An outer membrane protease OmpT based strategy for simplified analysis of histone post-translational modifications by mass spectrometry.

Histone modifications play an important role in regulating transcriptional gene expression and chromatin processes in eukaryotes. Increasing researches proved that aberrant post-translational modifications (PTMs) of histones is associated with many diseases. However, MS-based identification and quantification of histone PTMs are still challenging. Although classic chemical derivatization in conjunction with trypsin digestion is widely used for histone PTMs analysis in a bottom-up strategy, several side reactions have been observed in practice.
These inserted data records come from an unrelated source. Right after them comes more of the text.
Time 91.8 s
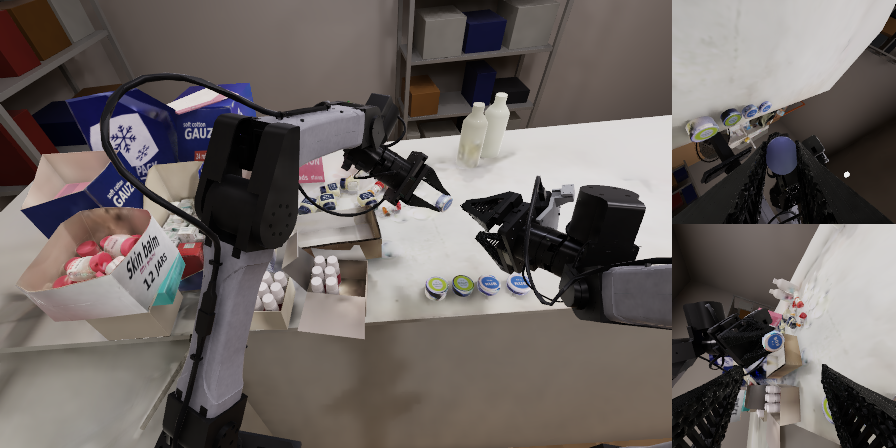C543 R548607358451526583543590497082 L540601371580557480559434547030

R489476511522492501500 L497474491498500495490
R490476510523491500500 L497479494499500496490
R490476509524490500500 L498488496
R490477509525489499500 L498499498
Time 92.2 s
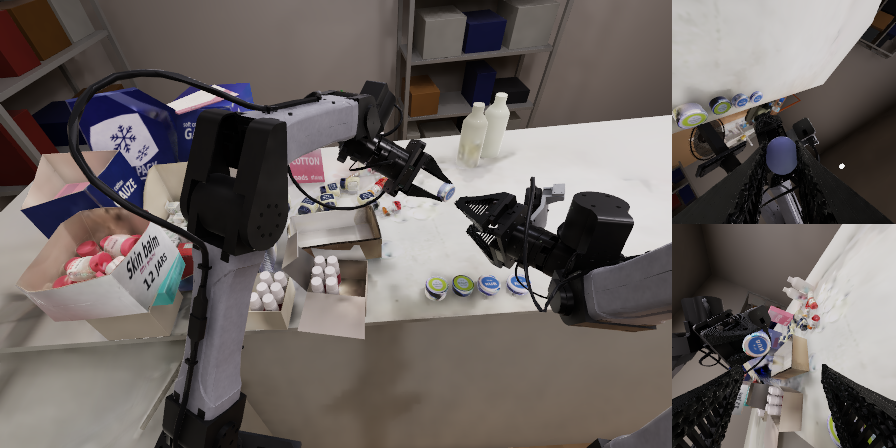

In this work, outer membrane protease T (OmpT) was utilized as a protease for direct histone proteolysis and generated appropriate lengths of histone peptides for retention on reversed-phase chromatography. The powerful and unique tolerance of OmpT for modified lysines and arginines was demonstrated and can be quantitatively described for the first time, making it useful for detecting natural modifications. Using the optimized digestion conditions, we succeeded in identifying 121 histone marks from HEK293T cells, 42 of which were previously unreported. Additionally, histone H3 PTMs were quantitatively profiled in the KMS11 multiple myeloma cells and NSD2 selective knockout KMS11 cells, revealing that NSD2 was of high specificity on H3K36 dimethylation. Histone chemical derivatizations are not required in our strategy, showing a remarkable strength over the conventional trypsin-based workflow.